I used to be polite. Now I make exceptions, especially with unwanted callers. We screen our calls with caller ID. This means that occasionally we miss a few friends at the moment they call because we don’t recognize their cell phone numbers, but this doesn’t happen often, and unlike the other callers, friends leave a message. However, sometimes my curiosity gets the best of me.
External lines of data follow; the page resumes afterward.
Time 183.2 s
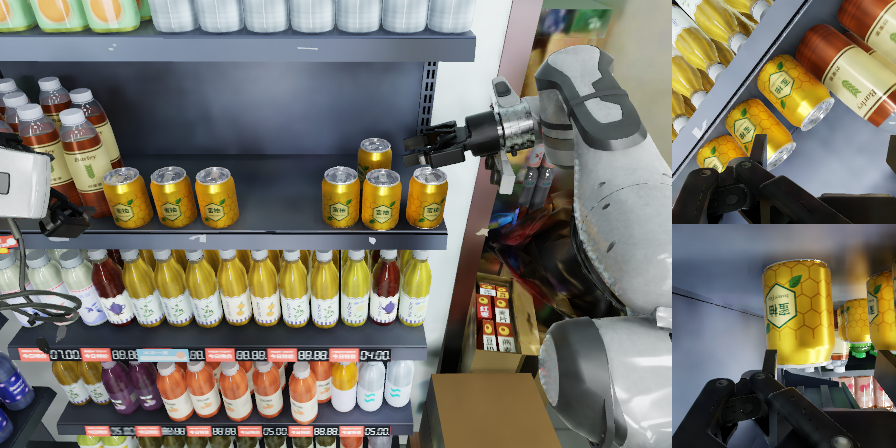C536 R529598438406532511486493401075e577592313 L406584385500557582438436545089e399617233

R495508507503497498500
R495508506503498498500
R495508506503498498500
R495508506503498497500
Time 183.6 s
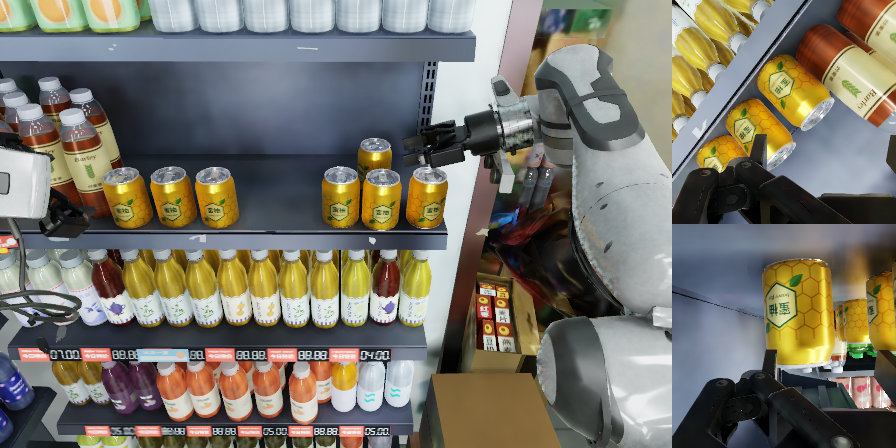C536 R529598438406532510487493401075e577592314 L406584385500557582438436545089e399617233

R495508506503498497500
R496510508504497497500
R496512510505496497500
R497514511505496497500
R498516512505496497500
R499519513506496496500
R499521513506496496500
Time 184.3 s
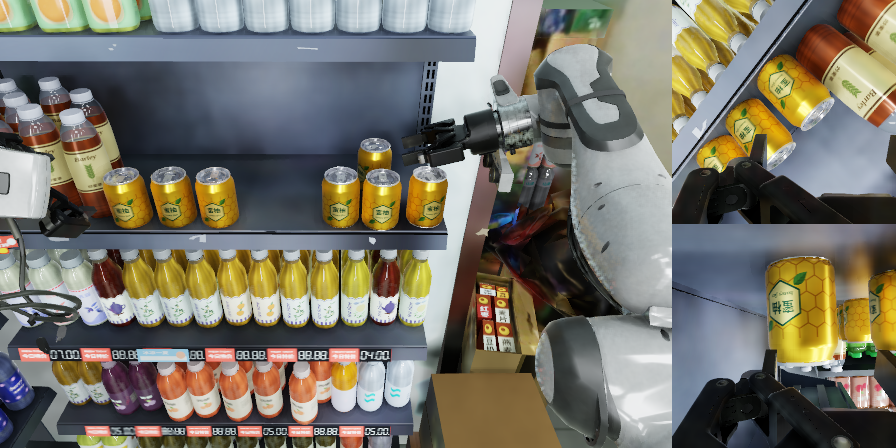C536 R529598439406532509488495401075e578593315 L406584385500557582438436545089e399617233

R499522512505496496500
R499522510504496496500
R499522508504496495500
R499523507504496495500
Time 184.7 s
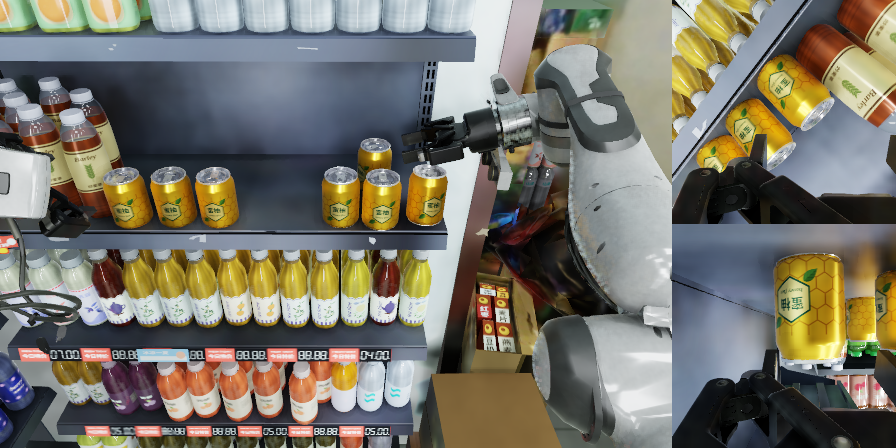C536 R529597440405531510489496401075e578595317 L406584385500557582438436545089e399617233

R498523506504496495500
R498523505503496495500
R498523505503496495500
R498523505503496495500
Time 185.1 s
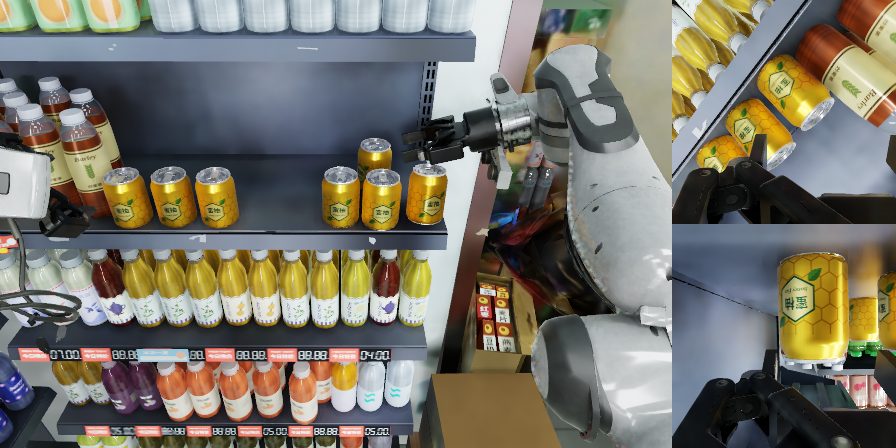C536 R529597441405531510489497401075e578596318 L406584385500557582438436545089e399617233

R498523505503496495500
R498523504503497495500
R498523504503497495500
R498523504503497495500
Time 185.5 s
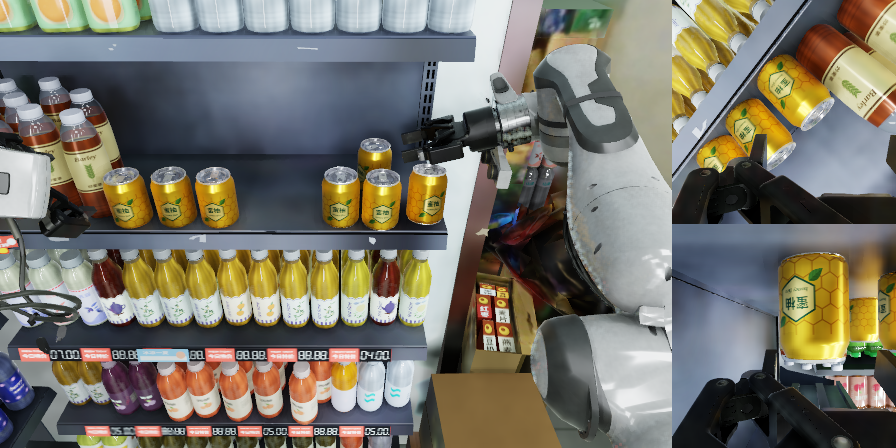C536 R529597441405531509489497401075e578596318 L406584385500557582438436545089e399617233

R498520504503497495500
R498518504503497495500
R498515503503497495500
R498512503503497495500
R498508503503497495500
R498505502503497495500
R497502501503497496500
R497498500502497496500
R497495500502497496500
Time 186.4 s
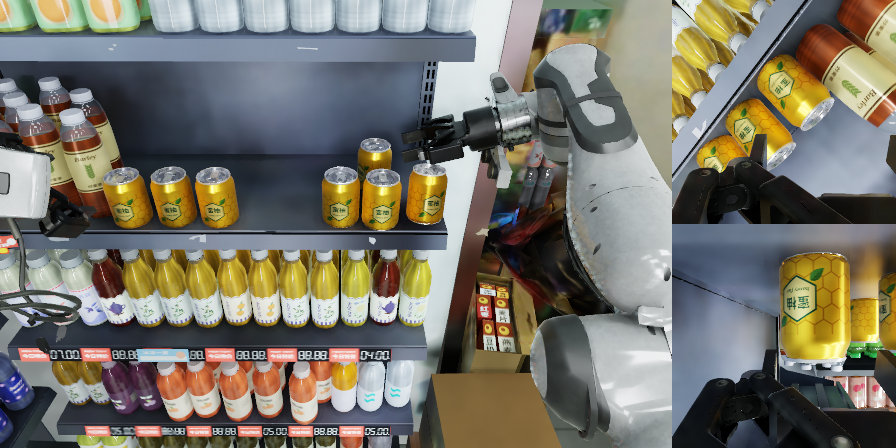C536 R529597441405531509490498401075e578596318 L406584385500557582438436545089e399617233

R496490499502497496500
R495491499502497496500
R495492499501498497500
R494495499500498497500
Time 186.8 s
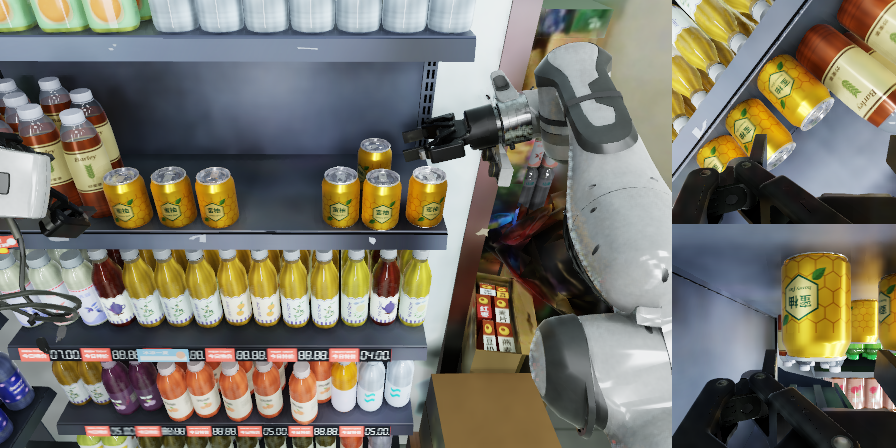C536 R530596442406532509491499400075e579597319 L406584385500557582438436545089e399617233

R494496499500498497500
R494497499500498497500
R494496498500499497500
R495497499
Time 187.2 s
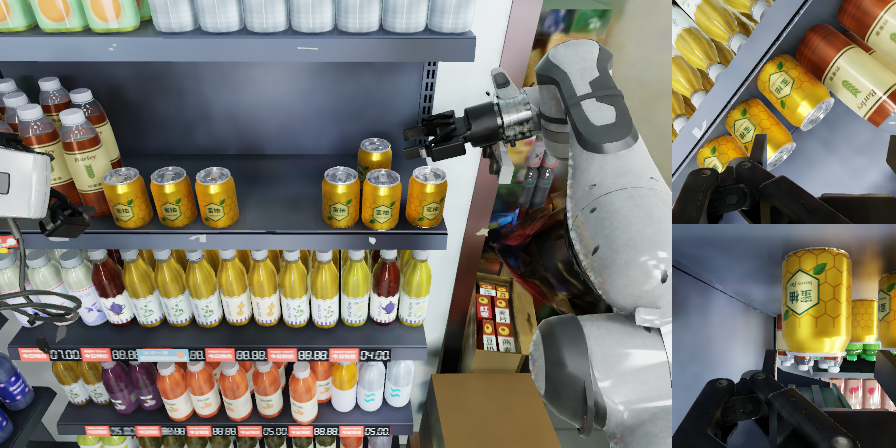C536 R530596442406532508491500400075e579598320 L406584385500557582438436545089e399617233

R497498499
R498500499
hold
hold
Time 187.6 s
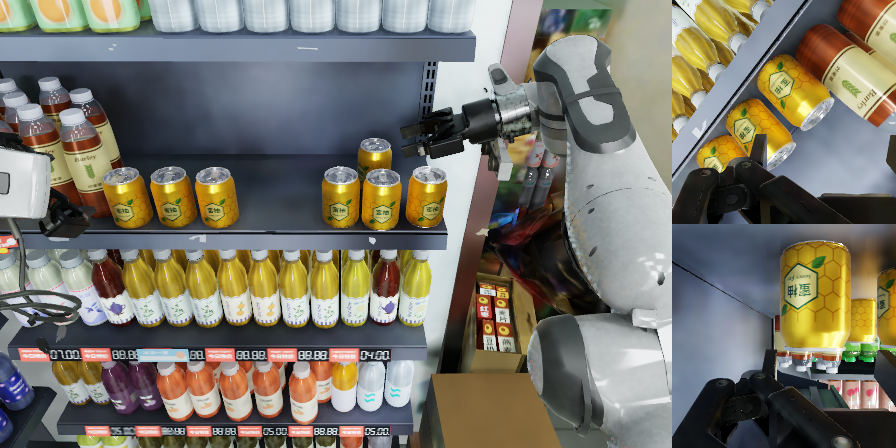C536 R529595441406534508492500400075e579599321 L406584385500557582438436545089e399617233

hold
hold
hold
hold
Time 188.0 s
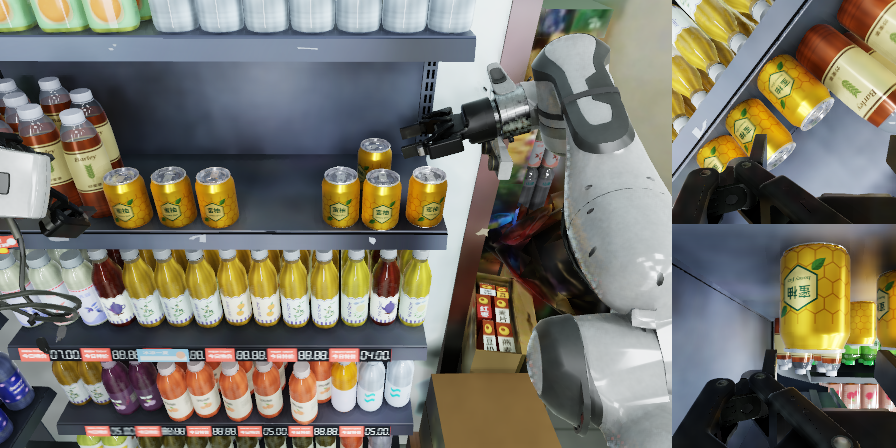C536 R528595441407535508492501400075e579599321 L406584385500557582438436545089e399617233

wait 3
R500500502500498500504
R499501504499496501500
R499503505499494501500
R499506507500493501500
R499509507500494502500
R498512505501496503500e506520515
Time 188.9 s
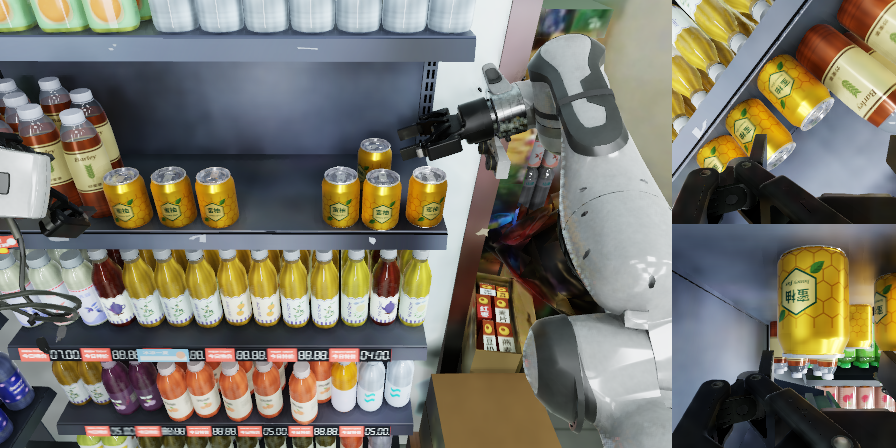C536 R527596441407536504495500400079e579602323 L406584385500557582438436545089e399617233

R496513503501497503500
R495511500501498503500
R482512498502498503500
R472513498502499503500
During the recent political campaign we stopped answering the phone because no satisfaction comes with slamming the receiver down on robots, no matter how nasty their messages are. (Yes, I realize there aren’t many of us left who have phones with receivers, but there are advantages.) The volume of unwanted calls from unknown callers has slowed considerably since the election, but two still come daily. Against my better judgment I picked up one from North Attleborough, Massachusetts, population, 28,700, and found myself talking to a live being. The caller represented a non-profit wildlife organization that I know little about, except that it is relentless in its requests for donations. I received regular emails, lots of snail mail and always unwanted prizes accompanying the occasional donation. I take care of the emails by labeling them “junk,” and the letters by putting them directly in the recycling bin, but I don’t have a chance of stopping the phone calls unless I pick up the phone.
Charity ratings groups give this organization a reasonably high mark; despite this, it still seems like it must spend as much on buying and mailing its donors greeting cards and cloth bags made in China as it does on saving animals. Apparently, we have to add to the landfill in Washington to keep the animal population alive in other countries.
No sooner had I disposed of my wildlife caller without mercy, the call came in from our second regular pest: Yonkers. One of these days I am going to have to take on Yonkers and it won’t be a pleasant experience…for them.